For several years since his triumph over Pompey in 705 AUC (49 BC), Julius Caesar had been in increasingly complete command of Rome, regarded as semi-divine, and Emperor in all but name. Caesar was also a gifted astronomer, and well aware of the difficulties the existing calendar caused. He decreed that 708 AUC (46 BC) should be lengthened to 445 days in order that his new calendar be inaugurated in step with the constellations on 1st. January, 709 AUC (45 BC). His new calendar had a year of 365 days plus a leap year every fourth year with 366 days. This made the average length of the year 365.25 days, a good approximation to the real length of 365.24219 days, and the Julian calendar continued almost unchanged for many centuries.

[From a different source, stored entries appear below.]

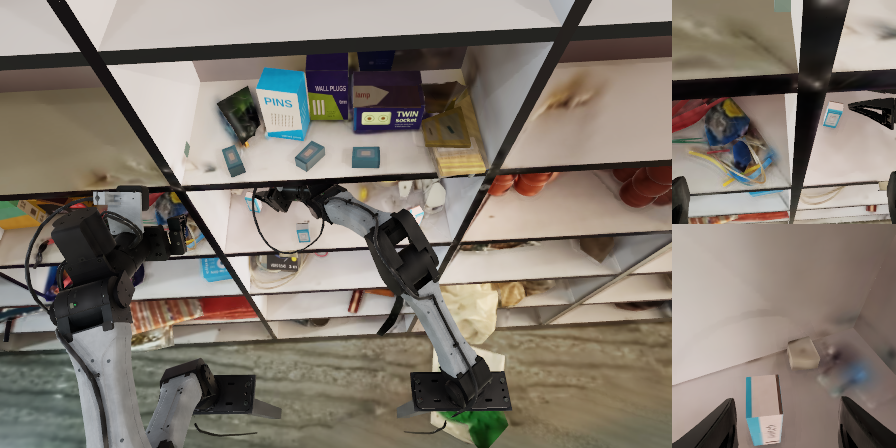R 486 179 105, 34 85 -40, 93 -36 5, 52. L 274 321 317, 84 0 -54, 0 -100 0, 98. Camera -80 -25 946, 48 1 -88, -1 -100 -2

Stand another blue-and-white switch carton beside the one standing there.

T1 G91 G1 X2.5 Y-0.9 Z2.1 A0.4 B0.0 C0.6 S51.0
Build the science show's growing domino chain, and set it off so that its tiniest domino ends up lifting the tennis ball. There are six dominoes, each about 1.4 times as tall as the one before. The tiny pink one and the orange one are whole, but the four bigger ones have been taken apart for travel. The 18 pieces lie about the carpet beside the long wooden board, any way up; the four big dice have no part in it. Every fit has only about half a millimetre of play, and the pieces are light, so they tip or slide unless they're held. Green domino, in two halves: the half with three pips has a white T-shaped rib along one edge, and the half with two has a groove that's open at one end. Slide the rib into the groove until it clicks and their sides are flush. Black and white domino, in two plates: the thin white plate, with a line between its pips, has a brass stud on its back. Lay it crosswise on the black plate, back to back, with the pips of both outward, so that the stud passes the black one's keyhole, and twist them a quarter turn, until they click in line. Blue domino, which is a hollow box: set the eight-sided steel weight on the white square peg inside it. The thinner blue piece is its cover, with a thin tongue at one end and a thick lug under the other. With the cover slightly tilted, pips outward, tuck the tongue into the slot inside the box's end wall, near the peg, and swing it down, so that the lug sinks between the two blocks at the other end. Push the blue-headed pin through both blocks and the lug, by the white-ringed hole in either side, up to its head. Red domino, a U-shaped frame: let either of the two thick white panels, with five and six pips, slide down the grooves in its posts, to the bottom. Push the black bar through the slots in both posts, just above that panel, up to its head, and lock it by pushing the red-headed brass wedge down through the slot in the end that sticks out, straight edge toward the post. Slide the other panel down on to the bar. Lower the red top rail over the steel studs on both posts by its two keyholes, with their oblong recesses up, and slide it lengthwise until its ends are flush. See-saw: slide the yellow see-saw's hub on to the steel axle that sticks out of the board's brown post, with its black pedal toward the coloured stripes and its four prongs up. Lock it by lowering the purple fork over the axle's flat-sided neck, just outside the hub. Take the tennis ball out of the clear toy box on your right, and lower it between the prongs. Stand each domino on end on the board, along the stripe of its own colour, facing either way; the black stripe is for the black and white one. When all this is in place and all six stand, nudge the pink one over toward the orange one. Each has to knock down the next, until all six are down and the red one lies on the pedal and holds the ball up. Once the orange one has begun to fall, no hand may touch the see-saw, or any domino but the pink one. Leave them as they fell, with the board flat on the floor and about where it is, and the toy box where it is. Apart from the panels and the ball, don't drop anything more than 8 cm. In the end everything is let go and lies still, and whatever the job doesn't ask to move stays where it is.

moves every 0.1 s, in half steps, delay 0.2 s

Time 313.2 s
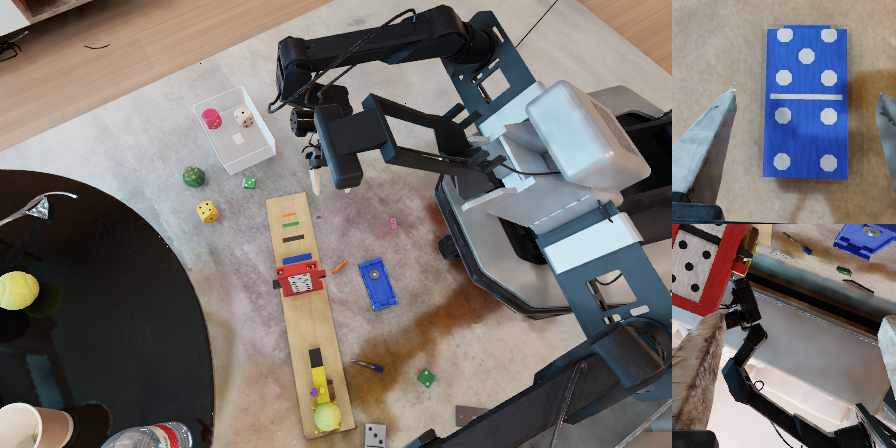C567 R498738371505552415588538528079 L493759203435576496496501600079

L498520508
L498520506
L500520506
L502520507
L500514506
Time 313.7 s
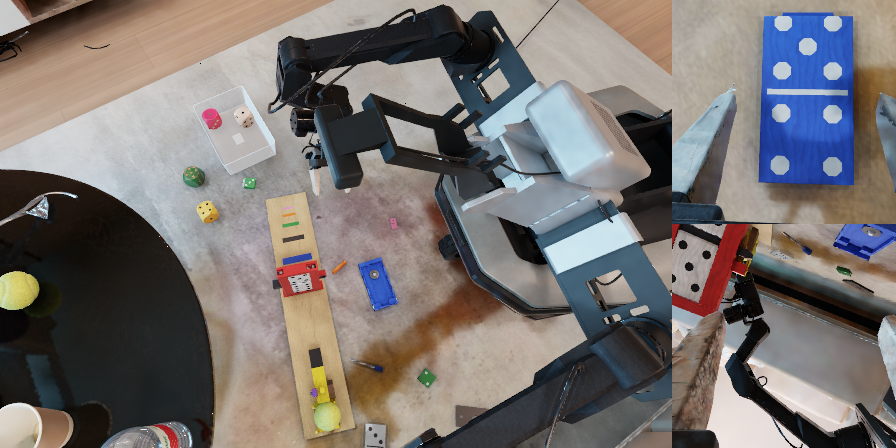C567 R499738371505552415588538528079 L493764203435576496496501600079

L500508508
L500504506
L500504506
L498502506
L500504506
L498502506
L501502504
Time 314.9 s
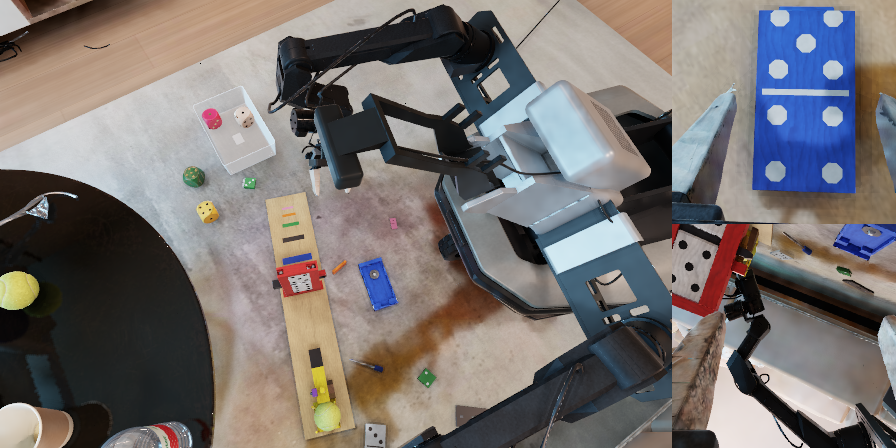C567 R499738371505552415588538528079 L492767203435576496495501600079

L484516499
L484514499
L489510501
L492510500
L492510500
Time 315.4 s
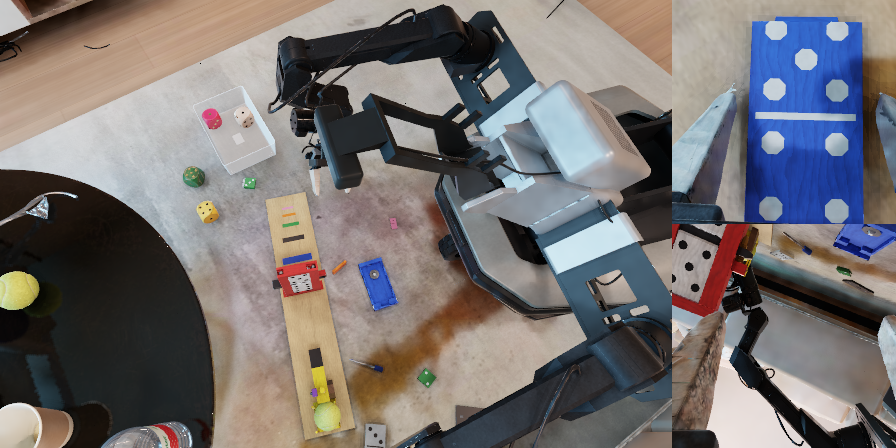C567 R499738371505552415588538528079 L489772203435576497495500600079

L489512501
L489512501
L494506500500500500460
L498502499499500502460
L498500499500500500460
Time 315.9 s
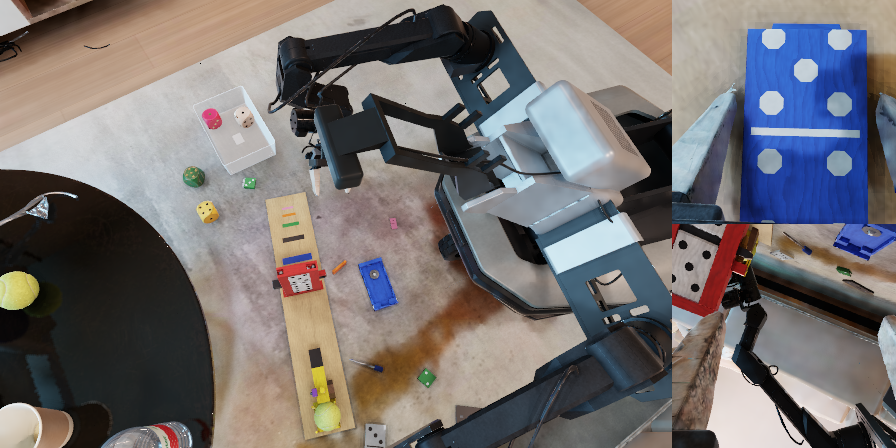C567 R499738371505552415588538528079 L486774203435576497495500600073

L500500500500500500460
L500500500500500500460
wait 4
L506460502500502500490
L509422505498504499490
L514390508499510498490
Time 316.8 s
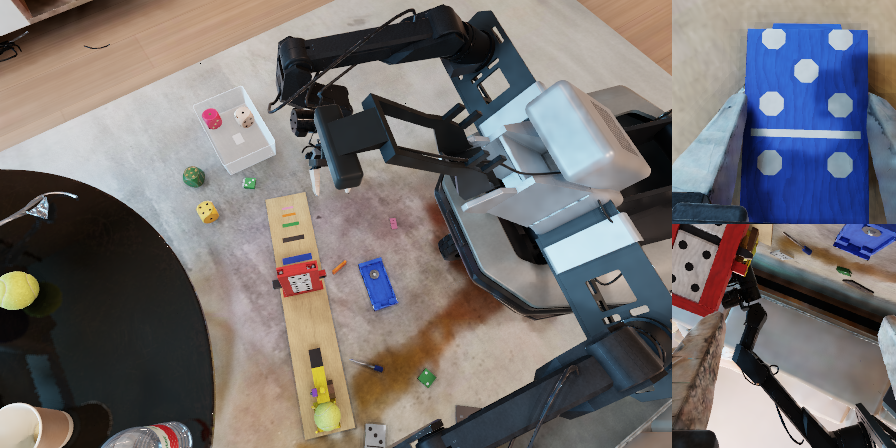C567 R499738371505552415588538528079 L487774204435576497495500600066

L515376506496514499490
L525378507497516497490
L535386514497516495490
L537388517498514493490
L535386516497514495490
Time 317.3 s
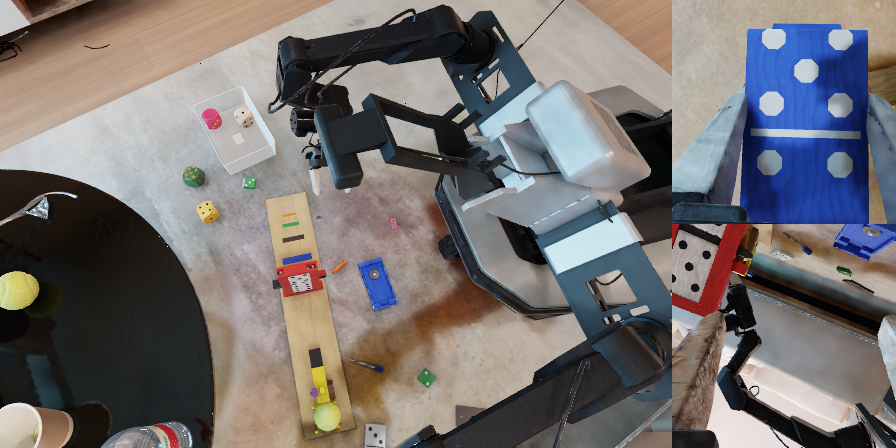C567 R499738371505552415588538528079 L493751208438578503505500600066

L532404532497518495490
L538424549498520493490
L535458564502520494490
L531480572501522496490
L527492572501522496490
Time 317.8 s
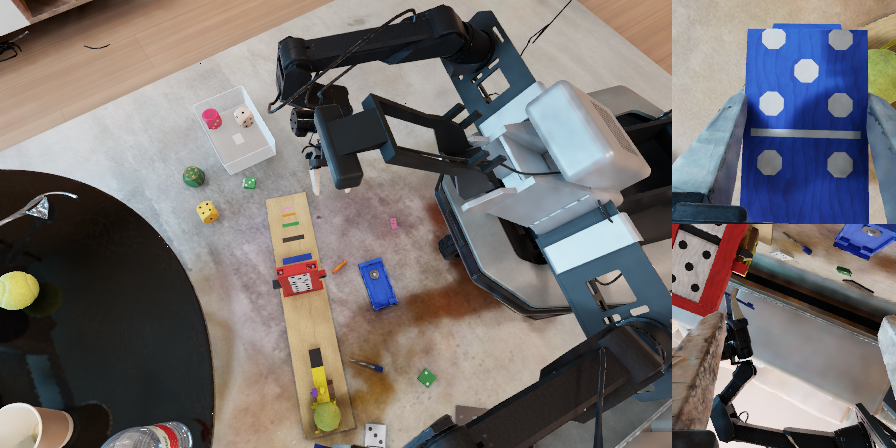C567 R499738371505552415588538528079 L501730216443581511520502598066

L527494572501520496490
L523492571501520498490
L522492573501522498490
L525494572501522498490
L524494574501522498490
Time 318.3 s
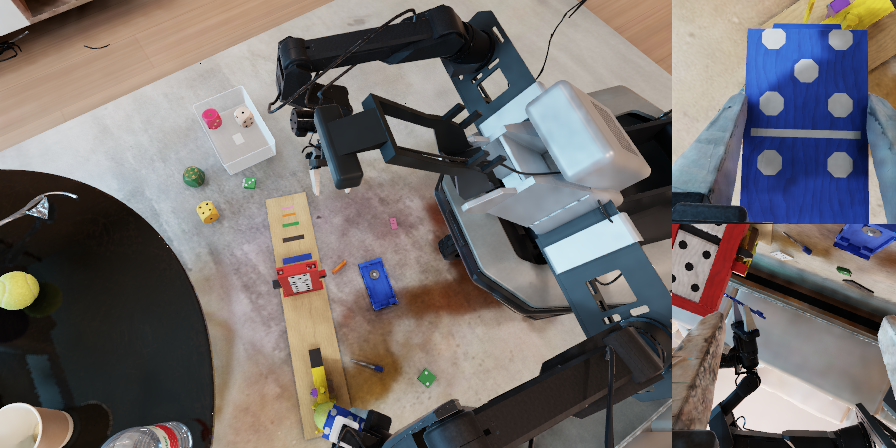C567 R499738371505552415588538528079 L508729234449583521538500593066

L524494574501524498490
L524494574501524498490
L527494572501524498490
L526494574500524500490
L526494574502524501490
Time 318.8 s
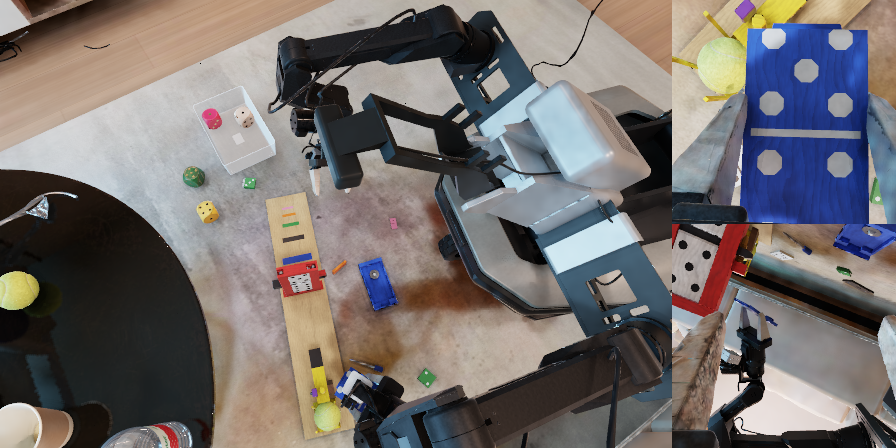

Julius Caesar's nephew and adopted heir, Gaius Octavian Augustus (691--767 AUC, 63 BC--14 AD) became first Roman Emperor in 727 AUC (27 BC) and renamed the month Quinctilis to Augustus and stole a day from February to give his month 31 days. The base date for the calendar was moved from the founding of Rome to various dates of local importance, and it was not until the 6th. century AD when the scholar Dionysius Exiguus made a study of Easter days that the Anno Domini epoch we now use came in to being.

The Gregorian Calendar

Although small, the Julian Calendar's error of 0.0078 days per year mounted up over the centuries until by the late 1500s, the error was a noticeable 12 days. So in 1582, Pope Gregory XIII (1572--1585) decreed that the day after the 4th. October 1582 would be 15th. October 1582, and henceforth century years would not be leap years unless they were also divisible by 400. England did not adopt the Gregorian calendar until 1752, when the 2nd. September (Julian) was followed by the 14th. September (Gregorian).